Mut zum Diskurs

Vortrag

Kirchentagsgeneralsekretärin Kristin Jahn hat in Wuppertal über christliche Friedensvorstellungen zwischen Waffenlieferungen und Rechtfertigungstheologie diskutiert.

Knapp ein Jahr nach Beginn des russischen Angriffskrieges auf die Ukraine hat die Generalsekretärin des Kirchentages, Kristin Jahn, bei einem Besuch in der Gemarker Gemeinde in Wuppertal das schwierige Ringen um Frieden aus christlicher Perspektive reflektiert.

"Frieden heißt, ich versöhne mich damit, dass du anders bist als ich", erklärte Jahn in ihrem Gastvortrag. "Frieden ist nicht Harmonie, sondern das versöhnte und bewusste Beieinander von Menschen mit differenten Positionen." In Kirchengemeinden drohe dieses Grundverständnis für Debatten und Vielfalt verloren zu gehen - dabei wären sie die letzten Orte in einer sich immer mehr ausdifferenzierenden Gesellschaft, in denen der Diskurs über das Gemeinsame geführt werden könne. "Es droht die große Gleichmacherei, der Rückzug ins kleine Glück und Gott als Bestätigung. Und als wäre dies im Raum der Kirche nicht schon Verlust genug, gibt es in unserem Land auch noch Parteien, die bedienen ein Denken, das ausgrenzt und abgrenzt. Sie machen Feindbilder groß, suchen Schuldige und propagieren eine billige Form von Frieden."

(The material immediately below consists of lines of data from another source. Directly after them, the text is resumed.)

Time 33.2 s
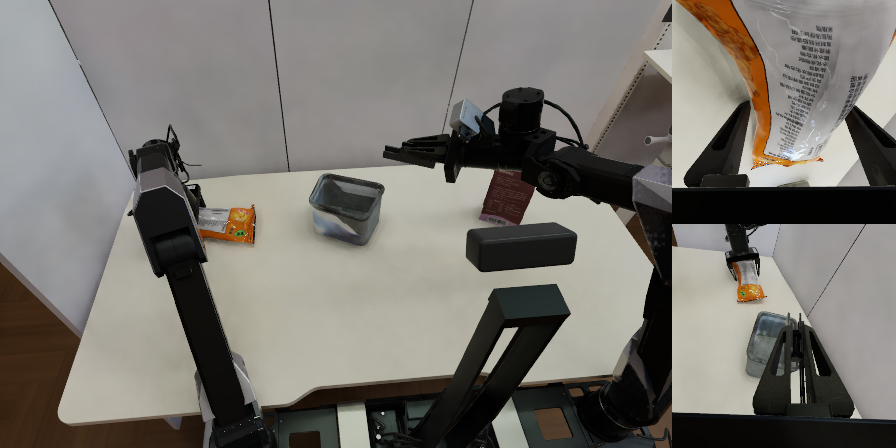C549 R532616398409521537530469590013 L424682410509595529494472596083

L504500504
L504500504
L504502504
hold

Sie sei Theologin, keine Sicherheitsexpertin oder Politikerin, betonte die Generalsekretärin mit Blick auf die Debatte um Waffenlieferungen in die Ukraine. "Es gibt Theologen, die vertreten die Position, sich lieber erschießen lassen, als zur Waffe zu greifen. Aber niemand von uns steht selbst an der Front. Was ich im Augenblick des Angriffs tun würde, weiß ich nicht. Aber ich weiß, dass Gott uns alle erschaffen hat - auch Putin und Selenskyj - und dass er das letzte Wort haben wird."

Jahn erklärte, es sei für die Kirche nicht ausreichend, sich im Ukrainekonflikt hinter dem Tötungsverbot im Fünften Gebot zu verstecken. Es gelte Grenzen zu setzen, Grenzen zu sichern und nicht zuzusehen, wie ein Regent im Namen seines totalitären Weltbildes ein anderes Land zerstöre. "Aber dann gilt auch, alles dafür zu tun, damit ein Gespräch über Schritte hin zum Frieden, zum Beieinander des Differenten, wieder möglich wird. Es braucht beides: die klare Kante und die Bereitschaft zum Dialog." Dieser Dialog könne nur ohne Feindbilder und mit einer klaren Trennung zwischen Tat und Person geführt werden, betonte sie. "Alles andere hieße, mit in den Kriegsgraben zu springen und genauso zu agieren wie Putin."